Ich finde es zum k… , weil es mir bei Russland leider selten gelingt, die Politik aus dem ESC auszublenden. Aber leider ist das Ding wieder dermaßen perfekt, macht nicht den Fehler so heuchlerisch wie A Million voices letztes Jahr darherzukomnen, hat eye candy für die Zielgruppe und für die anruffreudigeren weiblichen Televoterinnen und wird eine Show bieten, die Måns 2015 alt aussehen lassen wird. 100% sicher Top 3 und bisher höchste Chance auf den Sieg. Wie gesagt… zum k.… 🙁
Es ist halt der übliche Disco-Klopf-Song, wie er aus den ehemaligen sozialistischen Bruderstaaten gern zum ESC geschickt wird. Weder ist das Lied interessant instrumentiert, noch haben Strophe und Refrain eine zündende Melodie. Ich finde, es ist geradezu Billig-Pop!
Der Blog-Betreiber hat recht: hohl! 2016 reicht das nicht mehr!
Diemal hat man sich kein heuchlerisches “Wir haben und alle lieb und sollten uns besser verstehen”-Friedenslied ausgesucht sondern haut sämtliche ESC-Zutaten rein, die man nur greifen kann. Und ich muss ja leider zugeben, dass das hervorragend funktioniert und mir die Nummer gut gefällt. In meinen Augen der beste Beitrag, den Russland je geschickt hat. Und ich bin sehr gespannt, wie das in Stockholm abschneidet. Dass das gegen Jamala verlieren könnte, denke ich nicht. Dafür ist “1944” zu sperrig und “exotisch” um in ganz Europa anzukommen.

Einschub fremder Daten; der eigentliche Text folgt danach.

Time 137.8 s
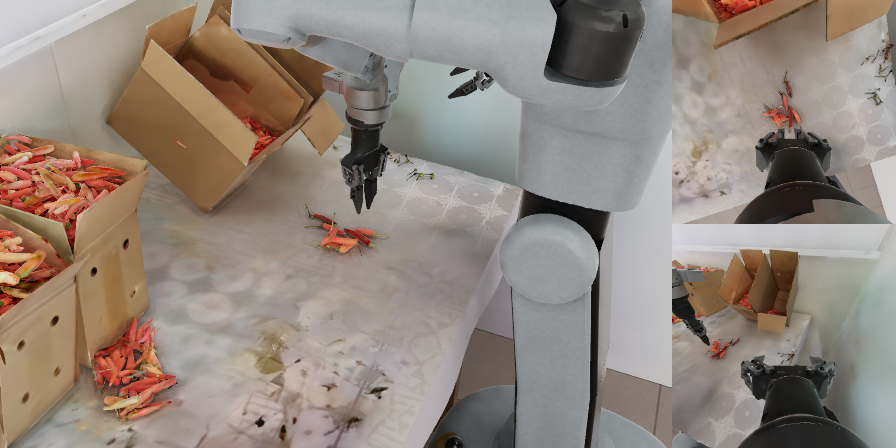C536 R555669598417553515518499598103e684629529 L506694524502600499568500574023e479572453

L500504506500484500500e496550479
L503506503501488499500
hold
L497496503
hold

Sehr lustig, wie der Blogbeitrag vom Hausherrn unter “Schwules” einsortiert wurde. Zum Song: gefiel mir auf Anhieb, das ist meist etwas das nur Sieger geschafft haben. Hier zeigt sich, wieso manchmal interne Auswahlen besser als Vorentscheide sind (Polen, schäm dich!)
Ja, spielt ganz oben mit, wenn denn die Inszenierung stimmt… Den Hype um Jamala kann ich nicht nachvollziehen: Europa schert sich einen Dreck um Millionen Flüchtlinge, da soll ein politischer Song die Spaßgesellschaft aufrütteln? Lächerlich.… Mein Favorit ist und bleibt der Frans aus Schweden.… Ihr werdet sehen…
Unwahrscheinlich ist das mit dem Frans aus Schweden leider nicht, Wenn der tatsächlich im Mello das Rennen macht, hätte ich wenigstens auch dieses Mal endlich einen echten Würg-Titel (brechreizauslösend) dabei, das hat bislang gefehlt.